A lengthy period of opinion poll stability may finally have come to an end, if the latest monthly result from Ipsos is any guide.

Courtesy of the Fairfax papers, Ipsos provides the most striking federal poll result in a very, very long time: a 55-45 blowout to Labor, out from 51-49 in Ipsos’s previous monthly result. Powering this is a six point slump in the Coalition primary vote to 33%, from which Labor yields only one point to reach 35%, with the Greens up one to 13% (a high Greens vote being a routine Ipsos peculiarity). This is reflected in Malcolm Turnbull’s personal ratings, which find him down nine on approval to 46% and up ten on disapproval to 48%. Bill Shorten is respectively up three to 41% and down two to 52%, and his deficit on two-party preferred has narrowed from 57-30 to 48-36. Ipsos’s respondent-allocated two-party result is also 55-45, after being 50-50 last time.

A question on company tax finds 47% in favour of a reduction from 30% to 25% over ten years, with 44% opposed. However, this notably fails to engage with the issue presently faced, which is whether tax cuts should be advanced to businesses with more than $50 million turnover, a proposition that reliably gets a less favourable response. On energy policy, 54% back the National Energy Guarantee, with 22% opposed. Fifty-six per cent think the government is doing too little to address climate change, compared with only 13% for too much and 28% for about right. The poll was conducted Thursday to Sunday from a sample of 1200.

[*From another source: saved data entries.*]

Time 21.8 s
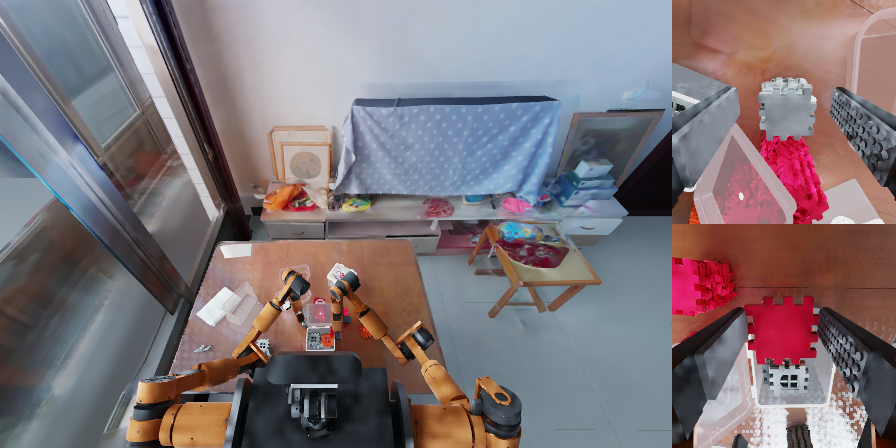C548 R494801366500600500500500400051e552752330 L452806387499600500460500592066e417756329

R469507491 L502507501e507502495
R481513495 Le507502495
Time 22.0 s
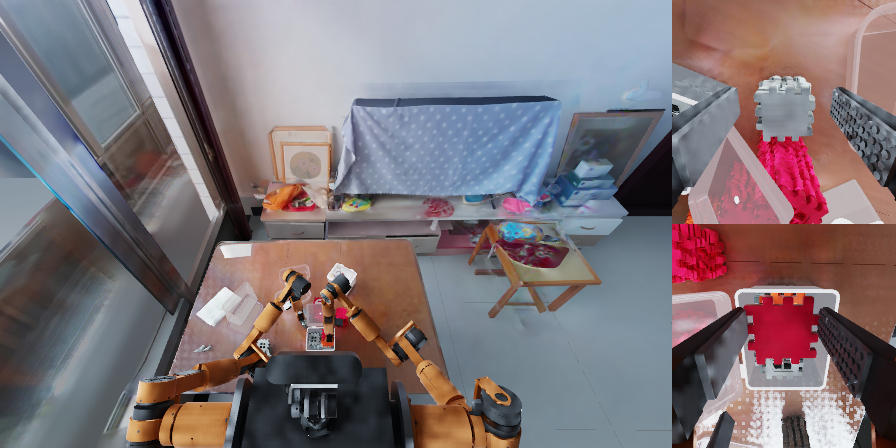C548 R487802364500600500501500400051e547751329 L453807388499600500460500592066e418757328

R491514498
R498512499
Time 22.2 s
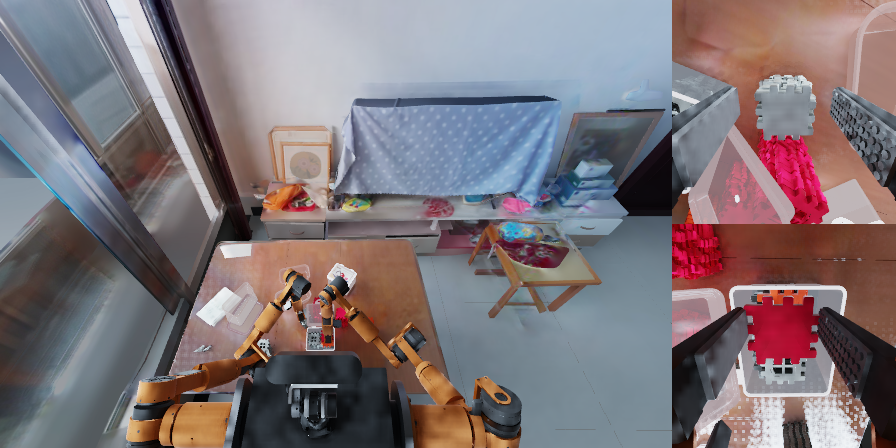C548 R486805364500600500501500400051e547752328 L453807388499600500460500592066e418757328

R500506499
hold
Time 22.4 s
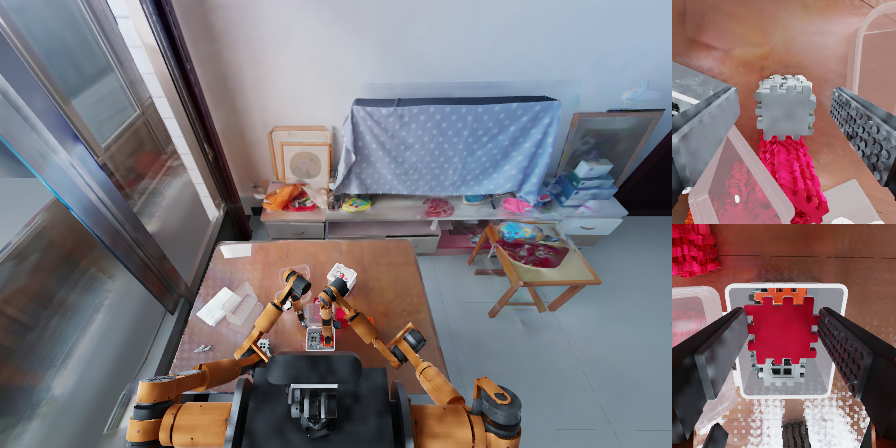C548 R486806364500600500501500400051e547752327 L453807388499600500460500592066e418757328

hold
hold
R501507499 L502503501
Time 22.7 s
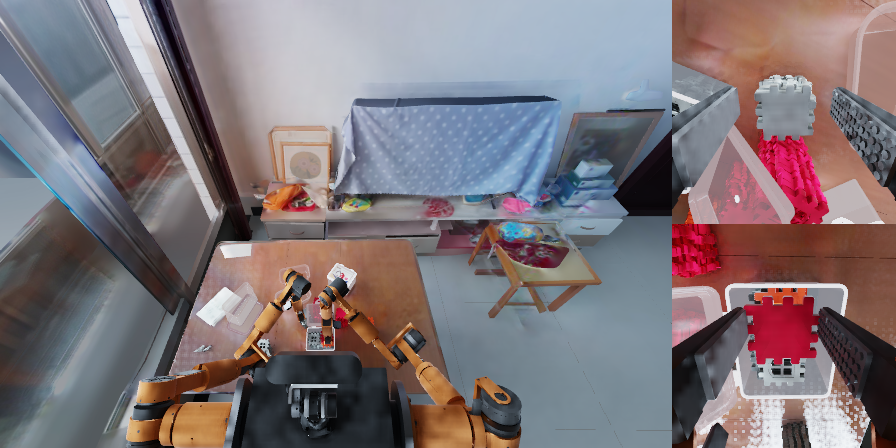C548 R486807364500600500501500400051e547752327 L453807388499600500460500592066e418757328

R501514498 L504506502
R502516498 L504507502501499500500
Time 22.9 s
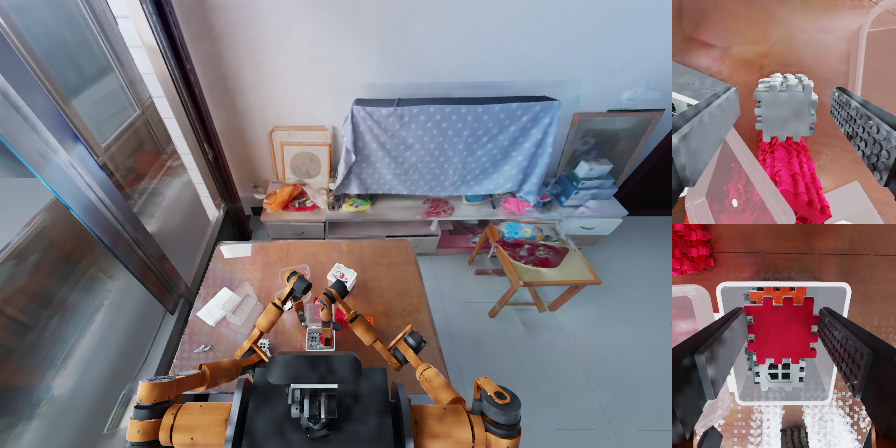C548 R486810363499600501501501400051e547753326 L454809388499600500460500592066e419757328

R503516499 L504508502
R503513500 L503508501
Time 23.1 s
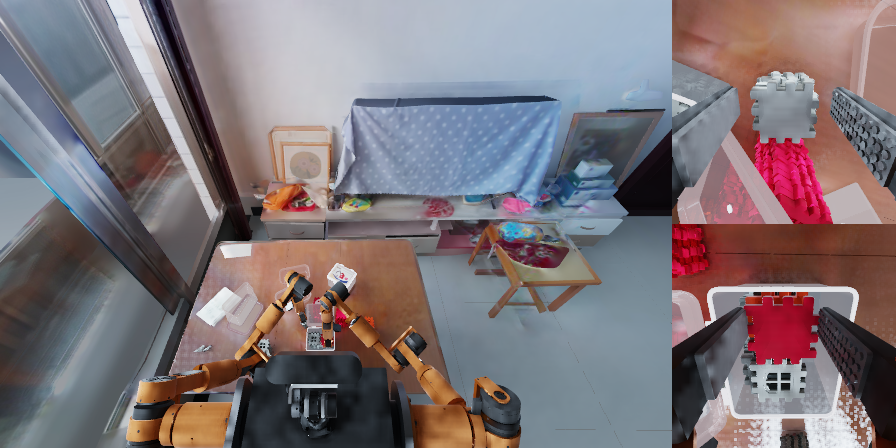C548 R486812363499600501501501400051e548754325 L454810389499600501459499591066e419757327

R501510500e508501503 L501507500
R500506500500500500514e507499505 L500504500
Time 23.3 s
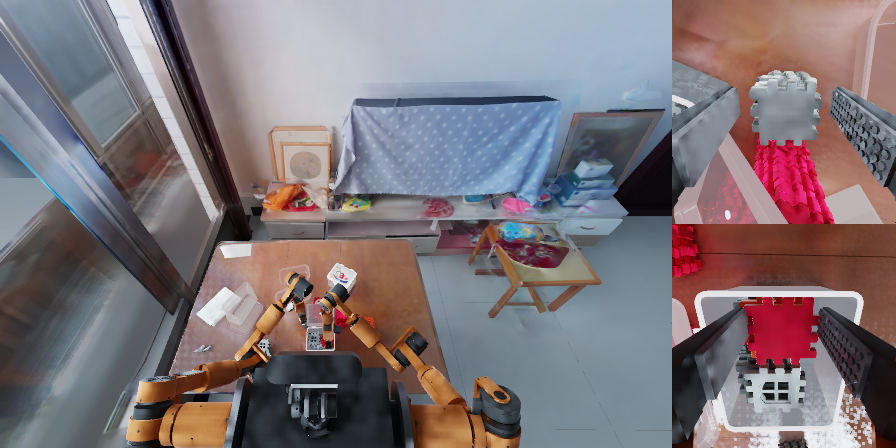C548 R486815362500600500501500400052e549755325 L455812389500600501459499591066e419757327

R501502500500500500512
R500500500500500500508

UPDATE: The Australian has further results from last week’s Newspoll on company tax, showing only 36% support big business company tax cuts being passed through the Senate, with 51% wanting them blocked. There is also a repeat of an unfortunately framed question from early July that privileges support for tax cuts by asking when they should be introduced, rather than if. This finds 34% favouring the “as soon as possible” option, down four from last time; 27% favouring “in stages over ten years”, which is unchanged; and 31% holding out for the third-listed option of “not at all”, which is up four points.

Author: William Bowe

William Bowe is a Perth-based election analyst and occasional teacher of political science. His blog, The Poll Bludger, has existed in one form or another since 2004, and is one of the most heavily trafficked websites on Australian politics.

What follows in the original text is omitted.